Aunque es indudable que ha conocido tiempos mejores, el jazz en Madrid dispone de un circuito más o menos activo de clubes, aunque la mayoría de ellos deban recurrir a artistas de otros géneros de mayor tirón popular para sanear sus economías. El más fiel al jazz sigue siendo el Café Central. La parroquia de este veterano local que abrió sus puertas en 1982, guarda en su memoria semanas de conciertos tan impresionantes como las ofrecidas por Tete Montoliu, Randy Weston o el cuarteto codirigido por George Adams y Don Pullen. La programación actual quizá no tenga el brillo de antaño, pero mantiene el tipo gracias a la alternancia de músicos nacionales y extranjeros de interés y a la ocasional convocatoria de algún nombre importante. La decoración del café encaja a la perfección en lo que algunas guías turísticas llaman locales con encanto, lo que explica que el lugar sea visitado con frecuencia por curiosos en general, además de por aficionados extranjeros dispuestos a vivir la noche jazzística madrileña. En su momento de esplendor, el Central fue señalado en una revista especializada británica entre los 10 clubes europeos más interesantes, en directa competencia con salas del nivel del Montmartre de Copenhague o el New Morning parisiense. El escaso aforo de la sala impide a sus responsables realizar grandes desembolsos, pero facilita el contacto directo entre los músicos y la audiencia.
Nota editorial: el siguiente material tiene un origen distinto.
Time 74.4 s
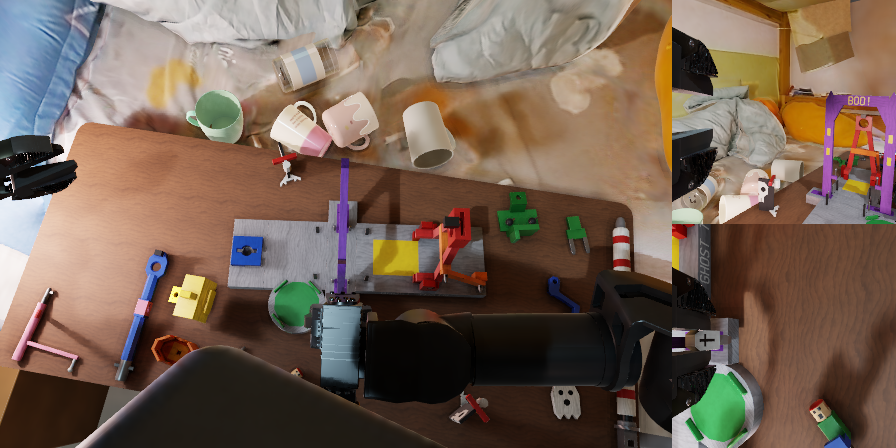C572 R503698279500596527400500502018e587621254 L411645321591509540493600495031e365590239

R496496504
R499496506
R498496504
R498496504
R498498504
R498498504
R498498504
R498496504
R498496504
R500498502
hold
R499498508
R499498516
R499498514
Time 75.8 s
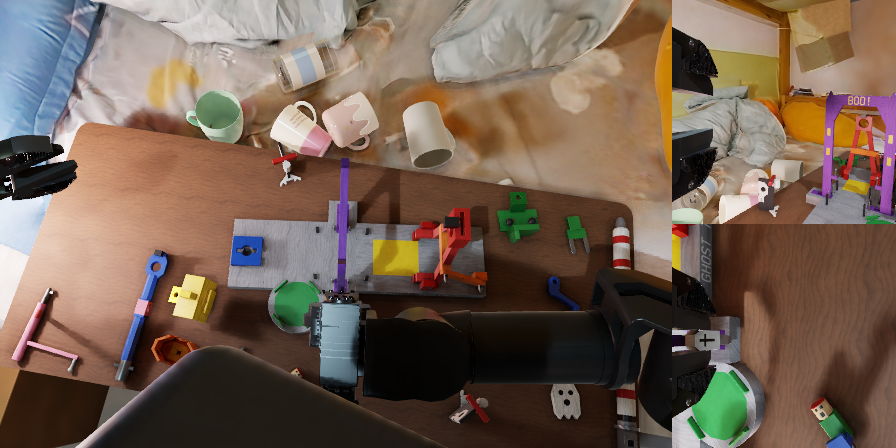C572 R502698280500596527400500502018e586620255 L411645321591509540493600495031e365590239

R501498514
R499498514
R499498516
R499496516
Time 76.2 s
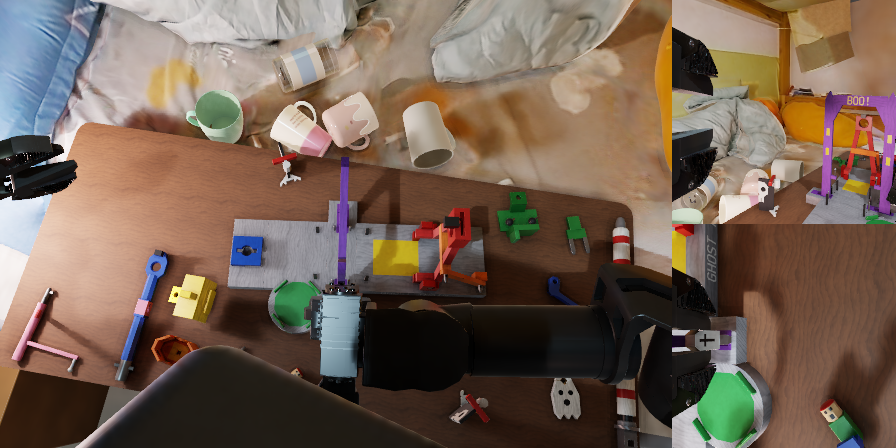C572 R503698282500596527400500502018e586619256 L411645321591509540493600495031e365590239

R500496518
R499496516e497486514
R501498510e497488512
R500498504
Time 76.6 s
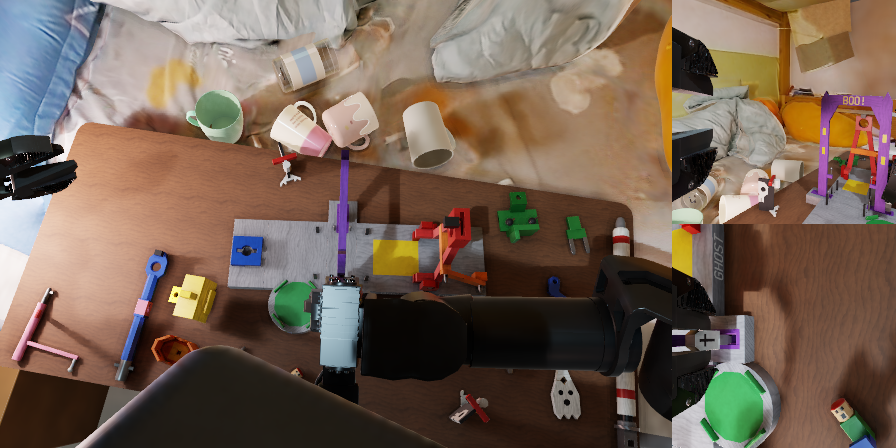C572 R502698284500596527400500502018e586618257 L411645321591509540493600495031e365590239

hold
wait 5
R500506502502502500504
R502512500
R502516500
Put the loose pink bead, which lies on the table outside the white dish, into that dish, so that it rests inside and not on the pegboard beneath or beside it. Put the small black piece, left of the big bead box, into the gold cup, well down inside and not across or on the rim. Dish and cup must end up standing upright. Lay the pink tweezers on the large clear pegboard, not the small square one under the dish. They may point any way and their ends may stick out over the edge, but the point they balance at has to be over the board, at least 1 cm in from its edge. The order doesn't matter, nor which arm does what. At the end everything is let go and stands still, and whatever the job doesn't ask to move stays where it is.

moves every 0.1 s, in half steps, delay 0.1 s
Otras dos salas tradicionalmente abiertas al jazz son Galileo y Clamores. La primera se ha incorporado al circuito de esta música gracias sobre todo a haber acogido recientemente algunos conciertos del Festival de Jazz de Madrid. La segunda, de atmósfera mucho más afín a la de los clubes neyorquinos, monta sus programas mensuales en torno al blues y a la música brasileña y cubana, aunque suele reservar para el jazz una parte significativa de su cartel.
Dexter Gordon
Similar filosofía sigue el Café Populart, otro espacio reducido que, además de haber brindado en un pasado reciente tórridas sesiones protagonizadas por músicos de campanillas, mantiene su compromiso con el jazz a través de proyectos como el que se puede escuchar en estos días, un homenaje al maestro Dexter Gordon a cargo de un cuarteto al que se suman invitados como el espléndido saxofonista Bob Sands. Bajando por la calle Huertas todavía se puede encontrar otro espacio hace poco incorporado a la ruta del jazz madrileño. La Fídula, más conocida por sus actuaciones en vivo de música clásica, ha ensanchado su rango de intereses y desde el año pasado ofrece ciclos tan sugerentes como el que reunió a cuatro de las mejores cantantes del país en torno a la figura de Billie Holiday o como el que tiene previsto desarrollar entre el 27 de abril y el 1 de mayo en homenaje a Duke Ellington con motivo del centenario de su nacimiento. El escrupuloso silencio que guarda el público durante los pases es uno de los mayores atractivos de esta sala que ha contribuido a refrescar la actividad jazzística de la capital. Otros locales, como el Dizzy de Las Matas, defienden su posición periférica con carteles modestos que, no obstante, hacen las veces de servicio de urgencia para quien necesite mitigar el hambre de jazz sin necesidad de desplazarse hasta el centro. Finalmente es obligado citar al San Juan Evangelista. No es un club ni es un teatro: simplemente es la catedral del jazz de Madrid, lugar de culto donde a lo largo de sus casi 30 años de existencia tanta música celestial se ha podido escuchar.